President Obama unveiled his plan to return American troop levels in Afghanistan to the level they were during Bush’s term in 2003. Here is a chart, with his planned numbers in red.
Obama wants to keep 10,000 troops in country by 2015 tapering down to an ’embassy security force’ by the time his term ends. “Obama called for 9,800 U.S. troops to stay in Afghanistan after the end of 2014, along with some allied forces,” Jake Tapper at CNN says. “The number would get cut roughly in half by the end of 2015, and by the end of 2016 – shortly before Obama’s presidency concludes – the U.S. military presence would scale down to an embassy security operation, he said.”
“We will bring America’s longest war to a responsible end,” Obama said in the White House Rose Garden in detailing the strategy to have virtually all U.S. forces out of Afghanistan by the end of 2016 — shortly before his presidency ends … if the Afghan government signs a security agreement.
Getting Afghan permission may not be easy.

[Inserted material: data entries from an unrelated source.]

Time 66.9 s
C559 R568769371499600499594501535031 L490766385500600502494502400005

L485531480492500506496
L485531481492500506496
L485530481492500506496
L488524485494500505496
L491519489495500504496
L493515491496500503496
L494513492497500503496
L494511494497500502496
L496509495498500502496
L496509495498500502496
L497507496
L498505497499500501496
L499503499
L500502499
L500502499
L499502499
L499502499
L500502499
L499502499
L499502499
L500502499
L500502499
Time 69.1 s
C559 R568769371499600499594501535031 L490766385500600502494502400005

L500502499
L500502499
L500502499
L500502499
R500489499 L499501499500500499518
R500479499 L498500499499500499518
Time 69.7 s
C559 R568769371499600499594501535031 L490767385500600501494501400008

Karzai wouldn’t even meet with Obama when he flew there a few days ago. “The Afghan president refused to visit the Bagram military base when US President Barack Obama made a surprise visit there to meet troops on May 25. Similarly, the American president turned down a proposal for talks at Karzai’s palace in downtown Kabul.” Obama did, however, speak with Karzai for 20 minutes by phone from Bagram airbase.

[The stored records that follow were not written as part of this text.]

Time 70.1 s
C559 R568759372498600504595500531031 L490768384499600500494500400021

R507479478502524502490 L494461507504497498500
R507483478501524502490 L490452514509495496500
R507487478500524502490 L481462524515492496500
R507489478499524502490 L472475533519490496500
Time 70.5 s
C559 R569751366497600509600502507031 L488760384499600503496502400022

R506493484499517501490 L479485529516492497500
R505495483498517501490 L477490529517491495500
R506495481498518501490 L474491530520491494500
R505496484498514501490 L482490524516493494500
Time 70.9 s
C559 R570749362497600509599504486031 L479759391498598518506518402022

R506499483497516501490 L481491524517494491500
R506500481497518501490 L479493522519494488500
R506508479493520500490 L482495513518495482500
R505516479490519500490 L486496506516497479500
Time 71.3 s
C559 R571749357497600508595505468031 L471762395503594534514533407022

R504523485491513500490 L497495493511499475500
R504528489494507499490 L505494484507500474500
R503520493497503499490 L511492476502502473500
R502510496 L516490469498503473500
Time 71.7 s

But while US troops are now at the level at the end of the Bush administration and Obama plans to lower them to 2003 levels, there are thousands of ancillary personnel whose security ultimately depends on Western combat forces. Thousands of contractors, many of them from Africa or Asia — some of them ex-Western soldiers — are scattered through Afghanistan doing aid and support jobs that have been outsourced to them.
Interpreters who worked for Coalition forces are especially at risk. Two hundred and eighty are being resettled in Australia alone. Many thousands more worked for America and as yet have no place to go. “As our troops pull out of Iraq and Afghanistan, we’re abandoning fixers and translators to the dangerous countrymen who view them as traitors. Asylum in the U.S. could be their last hope. If only we’d let them in,” writes Paul Solotaroff.
Withdrawal consists not only of pulling out US troops proper, but the Afghan and foreign nationals whose association with the coalition might be regarded by the Taliban as reasons to slit their throats.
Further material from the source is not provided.